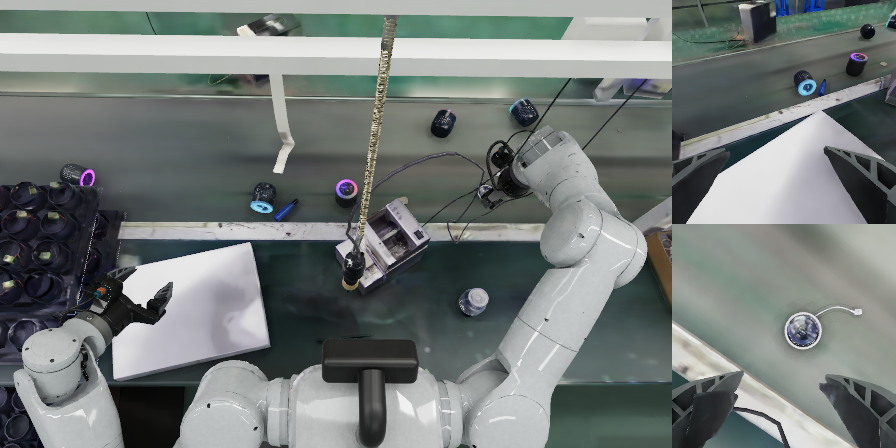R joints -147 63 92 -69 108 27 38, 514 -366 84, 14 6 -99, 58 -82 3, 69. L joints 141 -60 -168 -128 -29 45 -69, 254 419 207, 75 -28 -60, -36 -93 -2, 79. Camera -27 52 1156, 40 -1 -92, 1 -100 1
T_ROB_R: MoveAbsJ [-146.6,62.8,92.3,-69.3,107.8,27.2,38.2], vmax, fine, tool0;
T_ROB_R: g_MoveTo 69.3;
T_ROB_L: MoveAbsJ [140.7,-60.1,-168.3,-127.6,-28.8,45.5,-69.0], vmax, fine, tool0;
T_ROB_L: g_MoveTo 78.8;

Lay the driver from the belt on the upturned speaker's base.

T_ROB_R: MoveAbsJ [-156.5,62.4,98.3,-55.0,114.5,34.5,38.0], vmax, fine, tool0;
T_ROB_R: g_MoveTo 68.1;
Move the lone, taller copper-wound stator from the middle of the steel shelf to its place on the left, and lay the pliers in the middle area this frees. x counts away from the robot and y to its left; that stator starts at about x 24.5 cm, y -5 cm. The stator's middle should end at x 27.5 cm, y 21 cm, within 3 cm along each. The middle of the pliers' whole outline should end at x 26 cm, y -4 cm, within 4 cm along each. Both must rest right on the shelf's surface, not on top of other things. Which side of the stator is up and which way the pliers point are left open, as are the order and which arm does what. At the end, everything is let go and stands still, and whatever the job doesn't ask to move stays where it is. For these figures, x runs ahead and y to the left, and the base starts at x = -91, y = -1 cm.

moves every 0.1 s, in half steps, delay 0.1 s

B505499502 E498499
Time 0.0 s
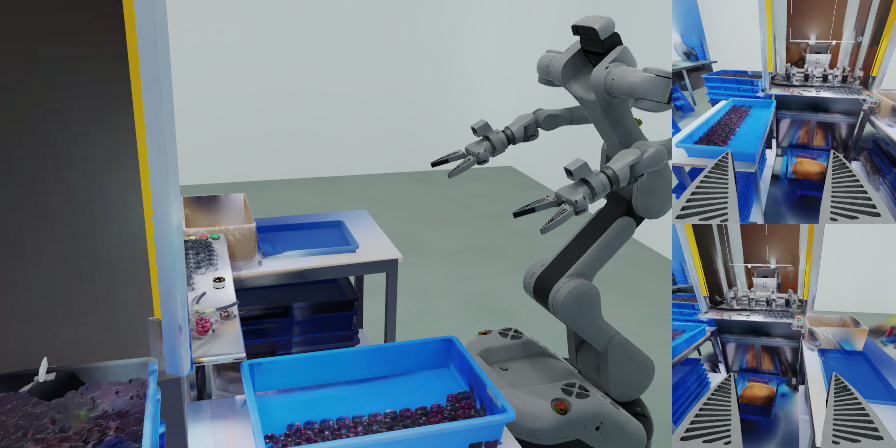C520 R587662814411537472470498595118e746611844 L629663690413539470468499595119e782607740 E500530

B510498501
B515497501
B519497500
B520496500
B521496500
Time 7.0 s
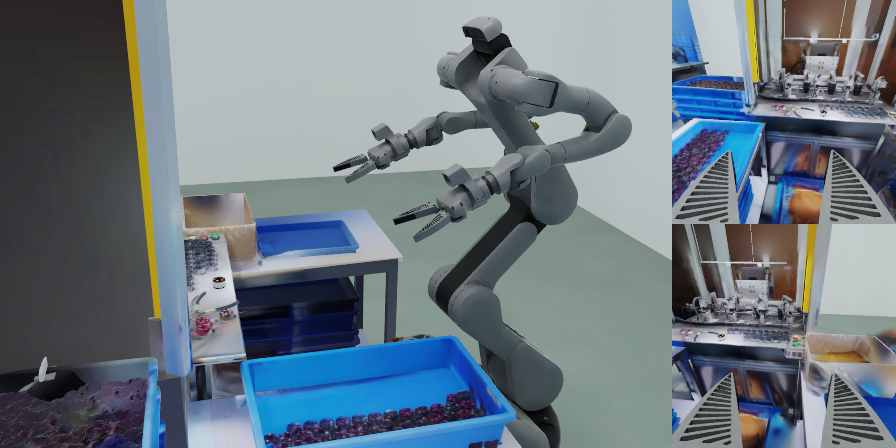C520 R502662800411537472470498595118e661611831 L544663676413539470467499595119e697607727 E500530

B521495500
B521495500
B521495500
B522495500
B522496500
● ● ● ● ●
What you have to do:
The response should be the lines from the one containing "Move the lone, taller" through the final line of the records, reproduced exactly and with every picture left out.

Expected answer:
Move the lone, taller copper-wound stator from the middle of the steel shelf to its place on the left, and lay the pliers in the middle area this frees. x counts away from the robot and y to its left; that stator starts at about x 24.5 cm, y -5 cm. The stator's middle should end at x 27.5 cm, y 21 cm, within 3 cm along each. The middle of the pliers' whole outline should end at x 26 cm, y -4 cm, within 4 cm along each. Both must rest right on the shelf's surface, not on top of other things. Which side of the stator is up and which way the pliers point are left open, as are the order and which arm does what. At the end, everything is let go and stands still, and whatever the job doesn't ask to move stays where it is. For these figures, x runs ahead and y to the left, and the base starts at x = -91, y = -1 cm.

moves every 0.1 s, in half steps, delay 0.1 s

B505499502 E498499
Time 0.0 s
C520 R587662814411537472470498595118e746611844 L629663690413539470468499595119e782607740 E500530

B510498501
B515497501
B519497500
B520496500
B521496500
Time 7.0 s
C520 R502662800411537472470498595118e661611831 L544663676413539470467499595119e697607727 E500530

B521495500
B521495500
B521495500
B522495500
B522496500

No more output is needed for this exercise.